Parmi les autres propositions : "renforcer le soutien psychologique des personnes et des professionnels", mieux reconnaître les professionnels "notamment en terme salarial" ou encore "subordonner l’exercice du métier d’auxiliaire de vie à domicile à l’obtention d’une carte professionnelle". Cette dernière serait attribuée à certaines conditions – présentation de l’extrait de casier judiciaire et suivi de modules de formation, notamment sur la maltraitance.

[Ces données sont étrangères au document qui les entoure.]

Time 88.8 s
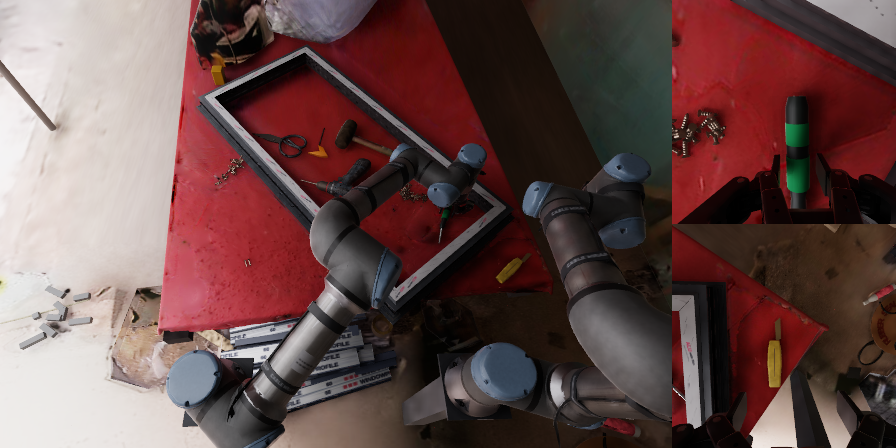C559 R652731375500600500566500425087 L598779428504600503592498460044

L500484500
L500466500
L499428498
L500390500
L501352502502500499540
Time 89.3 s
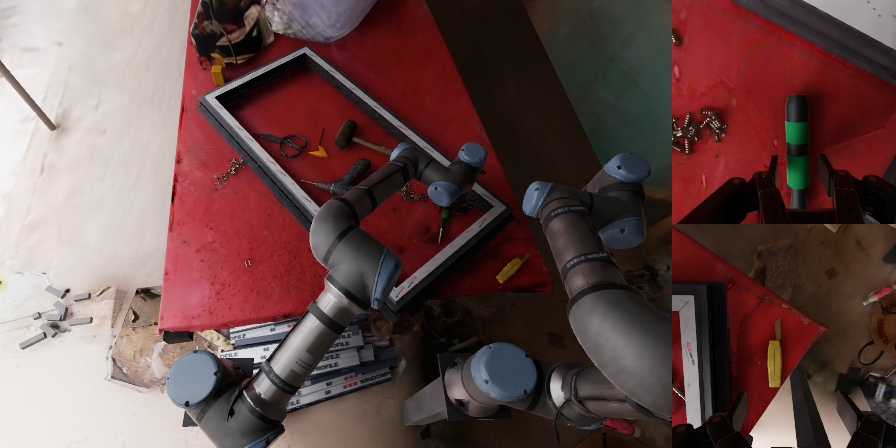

Les autres objectifs mis en exergue dans le rapport sont de : mieux informer les adultes vulnérables de leurs droits et des possibilités de recours, aider les professionnels à "mieux repérer, mieux comprendre et mieux intervenir", rendre les recours plus accessibles, mieux "mobiliser et articuler les ressources en charge de répondre aux maltraitances sur les territoires", mieux accompagner les personnes victimes et "créer le socle d’un nouveau contrat social avec les personnes vulnérables".

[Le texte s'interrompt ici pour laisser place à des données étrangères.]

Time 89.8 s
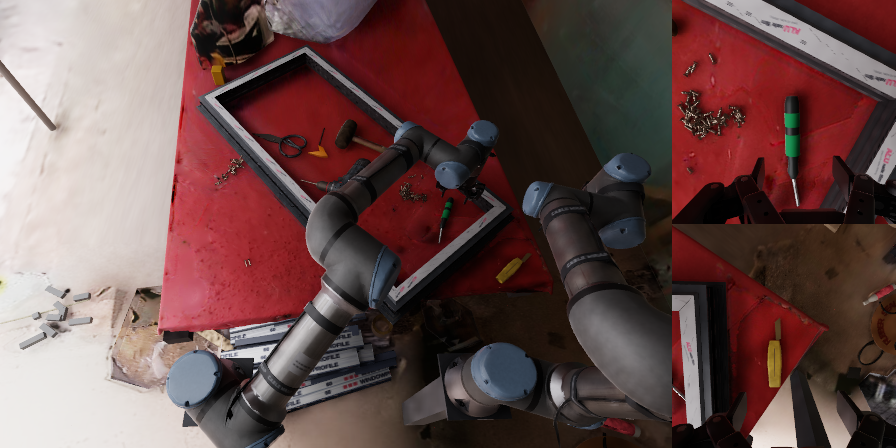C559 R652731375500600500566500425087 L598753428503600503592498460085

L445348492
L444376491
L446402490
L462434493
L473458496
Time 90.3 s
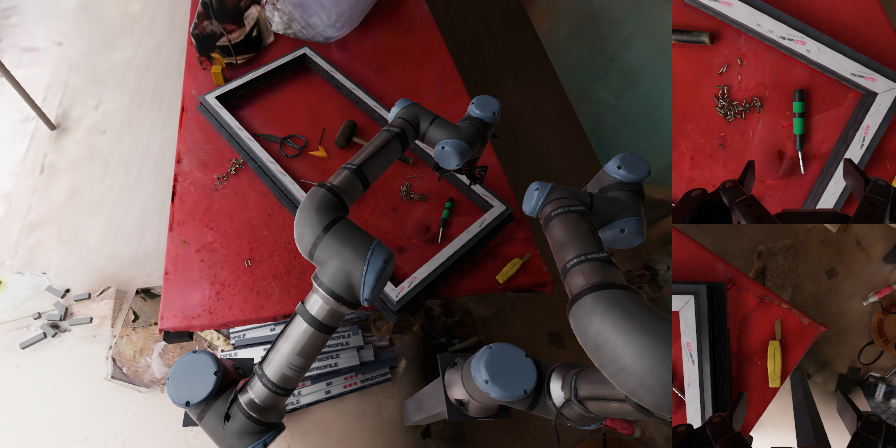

Outre le plan gouvernemental promis par Aurore Bergé, la proposition de loi sur le bien-vieillir, qui devrait faire son retour à l’Assemblée le 20 novembre prochain, contient plusieurs mesures sur la maltraitance, dont la création d’une instance de recueil et de traitement des signalements (voir notre article du 14 avril 2023).

Présentes également ce 2 octobre, trois autres membres du gouvernement – Bérengère Couillard sur l’égalité femmes-hommes, Charlotte Caubel sur l’enfance et Agnès Firmin-Le Bodo sur l’organisation territoriale et les professions de santé – ont également fait état des travaux en cours dans leurs champs respectifs. L’occasion d’apprendre, en particulier, qu’un plan de lutte contre les violences faites aux enfants sera présenté fin novembre par Charlotte Caubel. Cette dernière a souligné l’importance de "conserver la spécificité du combat" relatif aux enfants, tout en appelant à "collectivement accepter de regarder en face les vérités les plus dérangeantes".